Velloza Ata de Julgamento

29/04/2022 em Velloza Ata de Julgamento

REsp nº 1895255 / RS – COMERCIO E TRANSPORTE DE COMBUSTIVEIS POLLOM LTDA x FAZENDA NACIONAL – Relator: Min. Mauro Campbell
Tema: Definir: a) se o benefício instituído no art. 17, da Lei 11.033/2004, somente se aplica às empresas que se encontram inseridas no regime específico de tributação denominado REPORTO; b) se o art. 17, da Lei 11.033/2004, permite o cálculo de créditos dentro da sistemática da incidência monofásica do PIS e da COFINS; e c) se a incidência monofásica do PIS e da COFINS se compatibiliza com a técnica do creditamento – Tema 1093
Em julgamento conjunto: REsp 1894741/RS
A 1ª Seção definiu nesta quarta-feira, 27, a tese referente ao Tema 1093 dos recursos repetitivos de forma desfavorável aos contribuintes, pacificando o entendimento no sentido de que o princípio da não cumulatividade não se aplica às situações em que não exista múltipla ou dupla tributação, como ocorre no caso da monofasia e substituição tributária. Vencida a ministra Regina Helena.
Restou definido que, quanto ao art. 17 da Lei 11.033/2004, muito embora seja norma posterior ao artigo 3º. §2º, II, das Leis 10.637/02 e 10.833/03, não autoriza a constituição de crédito do PIS/PASEP e COFINS sobre o custo de aquisição (art. 13 do DL 1598/77) de bens com tributação pelo sistema monofásico. Contudo, permite a manutenção de créditos por outro modo constituídos, ou seja, créditos cuja constituição não restou obstada pelas Leis 10.637/02 e 10.833/03. Isto porque, a vedação para a constituição de crédito sobre o custo e aquisição de bens sujeitos a tributação monofásica (creditamento), além de ser norma especifica contida em outros dispositivos legais, foi republicada posteriormente com advento dos art. 4º e 5º da Lei 11.787/2008 (critério cronológico) e foi referenciada pelo art. 24, §3º, também da Lei 11.787/2008 (critério sistemático).

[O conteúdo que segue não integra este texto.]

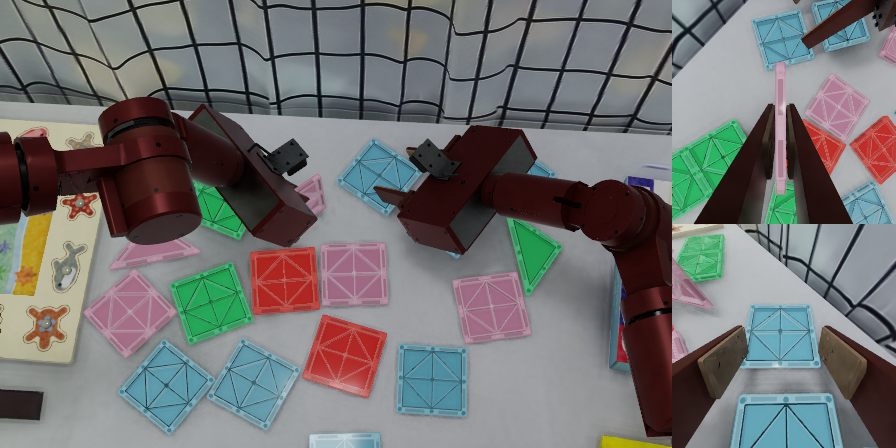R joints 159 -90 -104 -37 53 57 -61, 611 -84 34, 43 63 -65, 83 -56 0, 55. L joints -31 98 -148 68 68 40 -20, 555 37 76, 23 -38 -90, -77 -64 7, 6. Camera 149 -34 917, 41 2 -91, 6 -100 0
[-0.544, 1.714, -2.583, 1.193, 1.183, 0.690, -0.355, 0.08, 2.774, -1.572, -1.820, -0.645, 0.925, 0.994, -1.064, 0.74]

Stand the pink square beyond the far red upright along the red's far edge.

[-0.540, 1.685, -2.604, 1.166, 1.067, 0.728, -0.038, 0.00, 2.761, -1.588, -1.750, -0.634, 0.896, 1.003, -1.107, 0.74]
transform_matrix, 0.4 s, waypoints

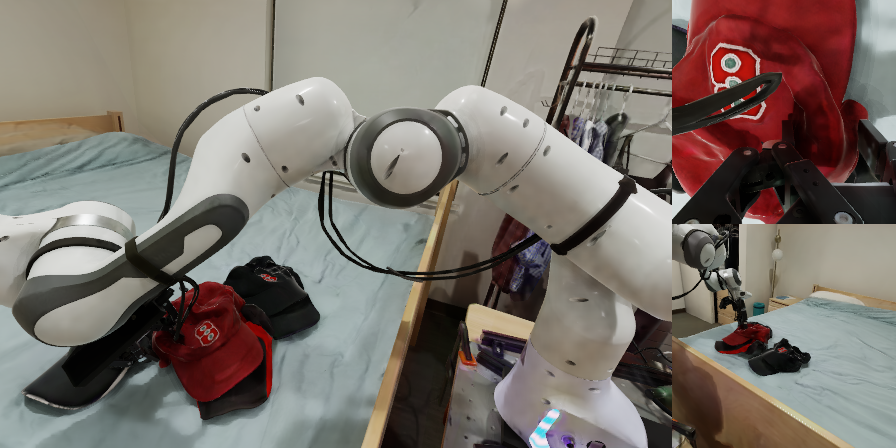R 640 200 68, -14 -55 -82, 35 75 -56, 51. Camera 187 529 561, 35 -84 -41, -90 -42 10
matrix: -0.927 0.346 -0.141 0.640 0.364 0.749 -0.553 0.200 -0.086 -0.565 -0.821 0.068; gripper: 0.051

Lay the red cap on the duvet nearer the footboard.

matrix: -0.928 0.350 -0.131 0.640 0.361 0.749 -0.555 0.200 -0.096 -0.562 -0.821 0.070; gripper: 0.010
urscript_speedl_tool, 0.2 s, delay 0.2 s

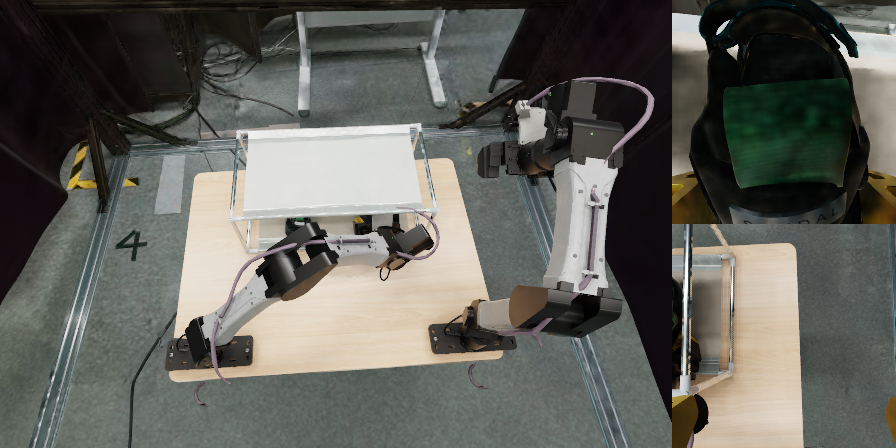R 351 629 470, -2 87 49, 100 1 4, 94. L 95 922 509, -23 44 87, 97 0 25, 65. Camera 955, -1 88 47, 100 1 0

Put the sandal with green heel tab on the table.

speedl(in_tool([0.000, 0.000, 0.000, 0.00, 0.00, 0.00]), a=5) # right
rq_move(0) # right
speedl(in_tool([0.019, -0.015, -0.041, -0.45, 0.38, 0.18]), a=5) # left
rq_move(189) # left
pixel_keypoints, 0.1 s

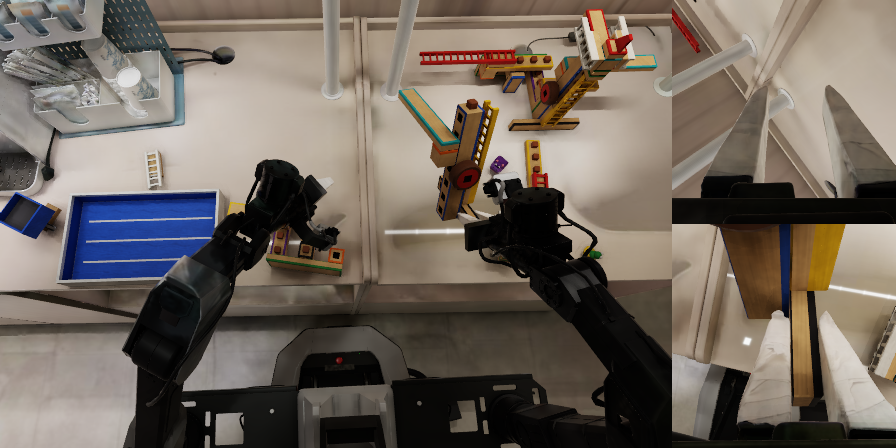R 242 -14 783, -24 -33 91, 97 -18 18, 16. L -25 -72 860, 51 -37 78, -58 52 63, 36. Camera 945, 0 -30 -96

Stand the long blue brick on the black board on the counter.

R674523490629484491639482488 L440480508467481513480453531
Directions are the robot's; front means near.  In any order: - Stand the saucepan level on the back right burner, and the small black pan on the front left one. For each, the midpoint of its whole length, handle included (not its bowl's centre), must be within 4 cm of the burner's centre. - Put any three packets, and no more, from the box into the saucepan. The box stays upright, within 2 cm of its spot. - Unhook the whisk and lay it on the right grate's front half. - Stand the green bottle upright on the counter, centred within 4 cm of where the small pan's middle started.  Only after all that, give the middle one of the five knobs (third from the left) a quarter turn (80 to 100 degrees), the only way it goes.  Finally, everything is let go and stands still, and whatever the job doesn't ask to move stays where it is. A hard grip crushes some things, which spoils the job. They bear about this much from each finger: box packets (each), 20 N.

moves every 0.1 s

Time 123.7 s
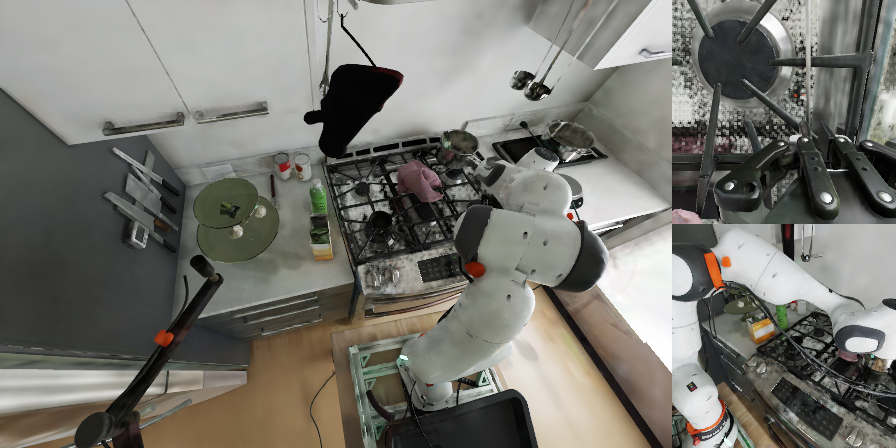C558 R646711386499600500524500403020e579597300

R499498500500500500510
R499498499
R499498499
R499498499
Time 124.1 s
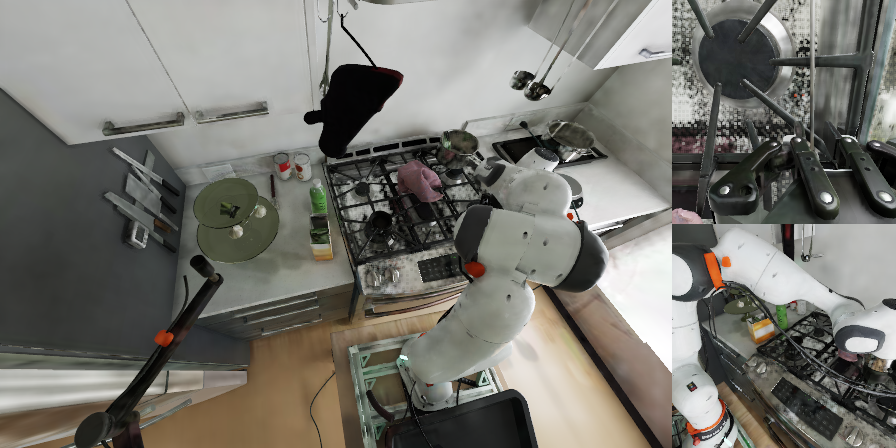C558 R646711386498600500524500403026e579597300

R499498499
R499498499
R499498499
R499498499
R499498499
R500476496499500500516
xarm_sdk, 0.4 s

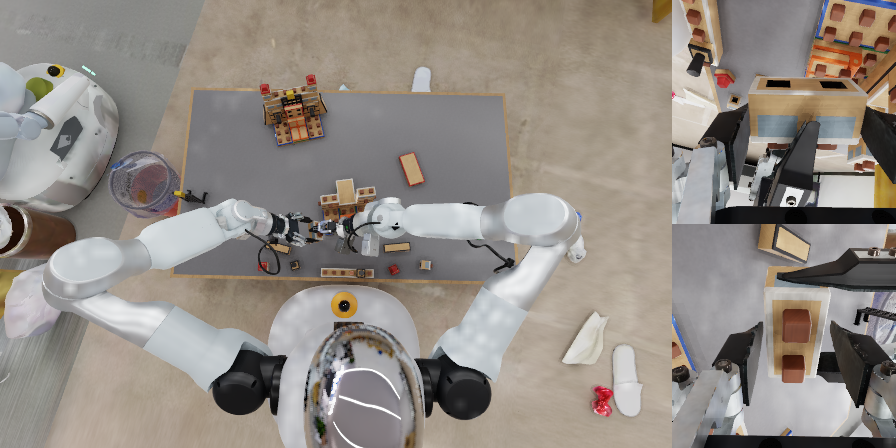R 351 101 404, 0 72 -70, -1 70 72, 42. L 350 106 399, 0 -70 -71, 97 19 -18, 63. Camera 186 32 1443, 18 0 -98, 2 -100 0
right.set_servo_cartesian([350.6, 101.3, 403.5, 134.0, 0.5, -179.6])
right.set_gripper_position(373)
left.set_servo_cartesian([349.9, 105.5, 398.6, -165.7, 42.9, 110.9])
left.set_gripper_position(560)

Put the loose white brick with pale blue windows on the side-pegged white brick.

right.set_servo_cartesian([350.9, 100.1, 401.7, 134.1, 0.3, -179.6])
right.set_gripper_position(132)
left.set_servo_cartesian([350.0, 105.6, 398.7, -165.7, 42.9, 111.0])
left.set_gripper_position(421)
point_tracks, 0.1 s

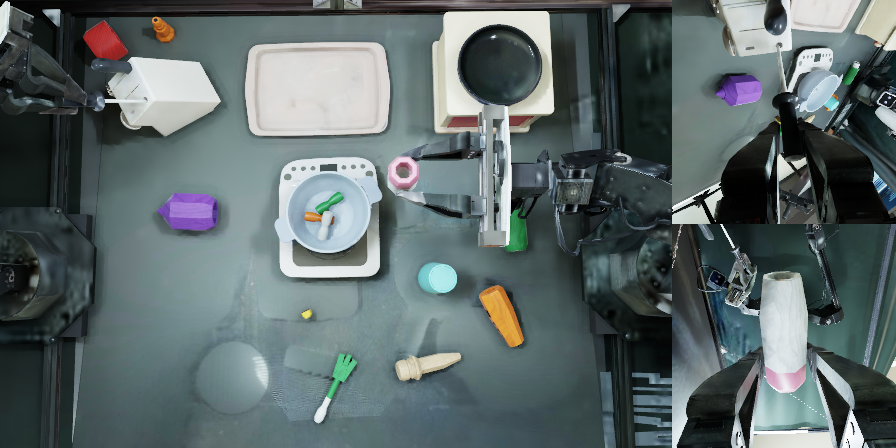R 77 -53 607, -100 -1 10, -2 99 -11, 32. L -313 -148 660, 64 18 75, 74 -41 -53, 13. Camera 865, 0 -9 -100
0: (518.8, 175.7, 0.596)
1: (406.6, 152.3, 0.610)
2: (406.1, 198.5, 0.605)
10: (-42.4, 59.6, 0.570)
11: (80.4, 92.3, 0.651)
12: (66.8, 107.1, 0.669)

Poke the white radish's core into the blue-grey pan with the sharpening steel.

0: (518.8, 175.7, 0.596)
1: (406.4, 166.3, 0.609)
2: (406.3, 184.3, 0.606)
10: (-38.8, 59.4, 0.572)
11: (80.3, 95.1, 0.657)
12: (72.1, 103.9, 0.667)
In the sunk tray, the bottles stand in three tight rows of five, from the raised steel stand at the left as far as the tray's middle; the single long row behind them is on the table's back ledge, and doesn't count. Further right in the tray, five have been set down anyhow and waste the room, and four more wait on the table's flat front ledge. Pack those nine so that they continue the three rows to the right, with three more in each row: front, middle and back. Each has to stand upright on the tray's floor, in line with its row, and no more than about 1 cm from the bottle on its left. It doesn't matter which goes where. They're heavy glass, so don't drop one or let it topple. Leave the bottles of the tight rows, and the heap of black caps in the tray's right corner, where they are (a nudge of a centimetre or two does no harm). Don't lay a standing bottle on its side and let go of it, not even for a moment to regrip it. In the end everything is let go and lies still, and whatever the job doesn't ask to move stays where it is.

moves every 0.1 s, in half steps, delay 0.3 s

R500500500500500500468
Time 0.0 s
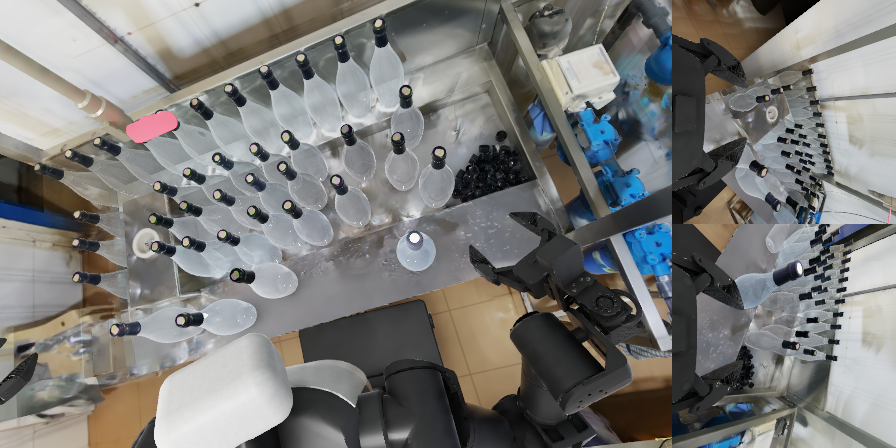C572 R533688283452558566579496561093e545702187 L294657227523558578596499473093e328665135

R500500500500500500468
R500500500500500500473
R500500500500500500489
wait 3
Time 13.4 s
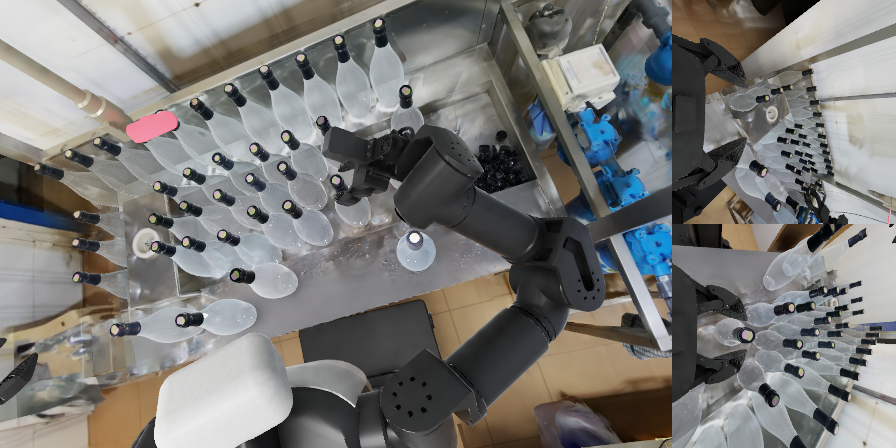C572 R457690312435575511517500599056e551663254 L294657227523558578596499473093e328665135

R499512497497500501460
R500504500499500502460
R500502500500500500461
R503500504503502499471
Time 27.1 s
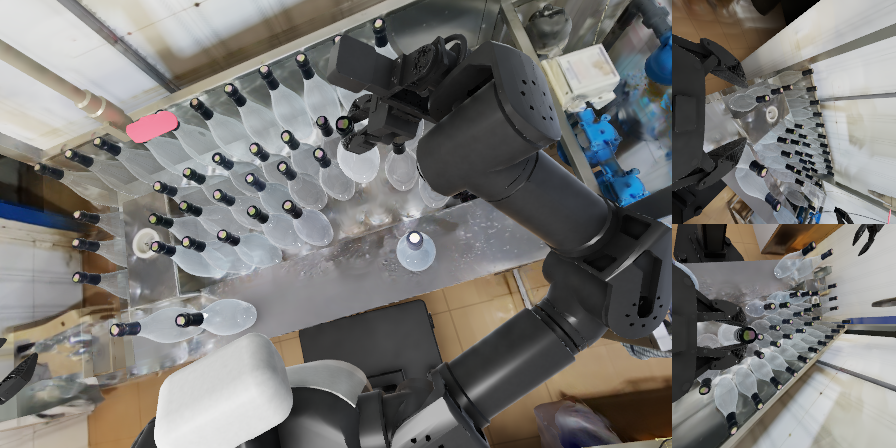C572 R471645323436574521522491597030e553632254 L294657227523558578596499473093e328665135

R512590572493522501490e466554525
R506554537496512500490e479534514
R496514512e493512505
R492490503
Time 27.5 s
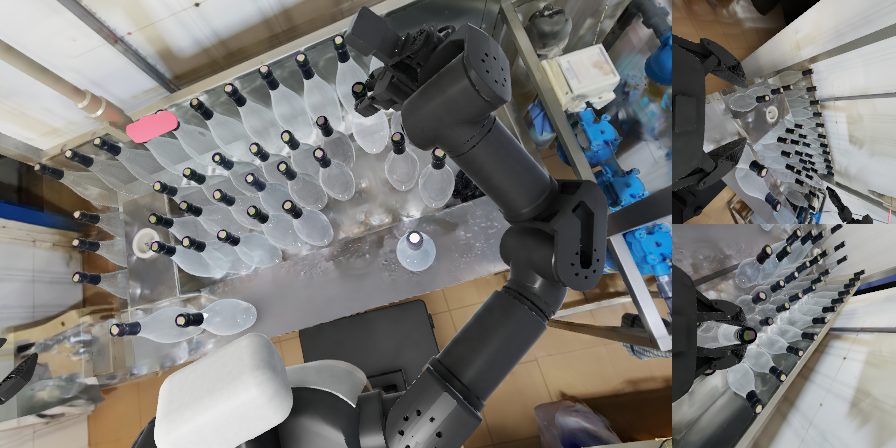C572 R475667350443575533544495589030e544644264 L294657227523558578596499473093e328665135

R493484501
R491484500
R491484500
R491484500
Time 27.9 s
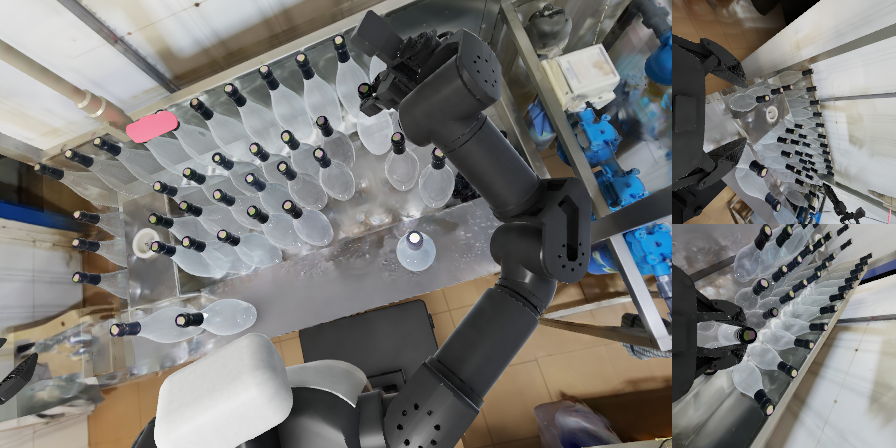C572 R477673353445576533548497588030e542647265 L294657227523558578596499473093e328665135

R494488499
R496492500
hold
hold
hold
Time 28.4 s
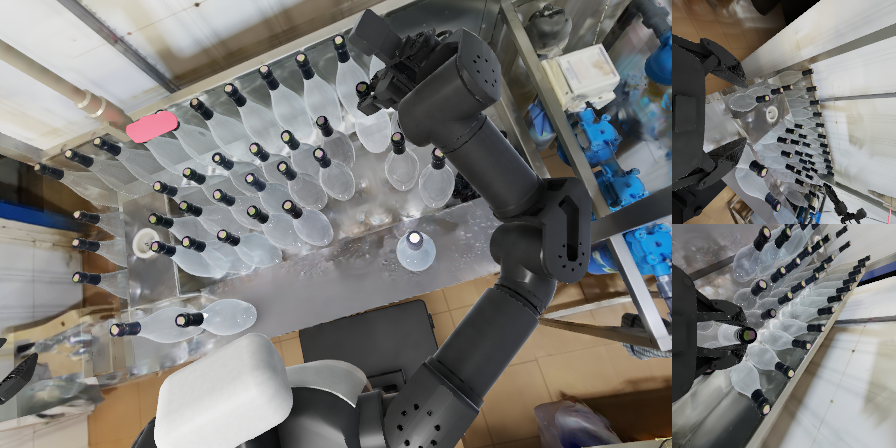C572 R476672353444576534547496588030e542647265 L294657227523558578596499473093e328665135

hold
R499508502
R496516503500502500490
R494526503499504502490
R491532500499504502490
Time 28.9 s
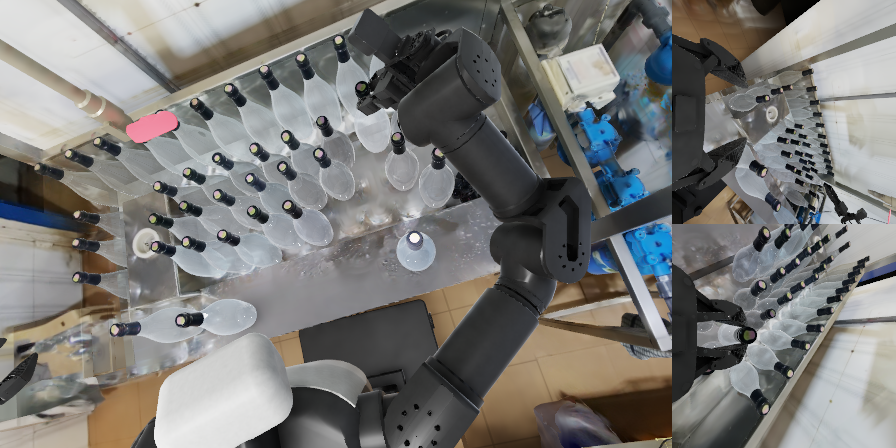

Os ministros destacaram que o tema foi definitivamente pacificado com o julgamento do EARESP 1.109.354/SP e o ERESP 1.768.224 em que a 1ª Seção, em 2021, estabeleceu a negativa de constituição de créditos sobre o custo de aquisição de bens sujeitos a tributação monofásica (negativa de creditamento).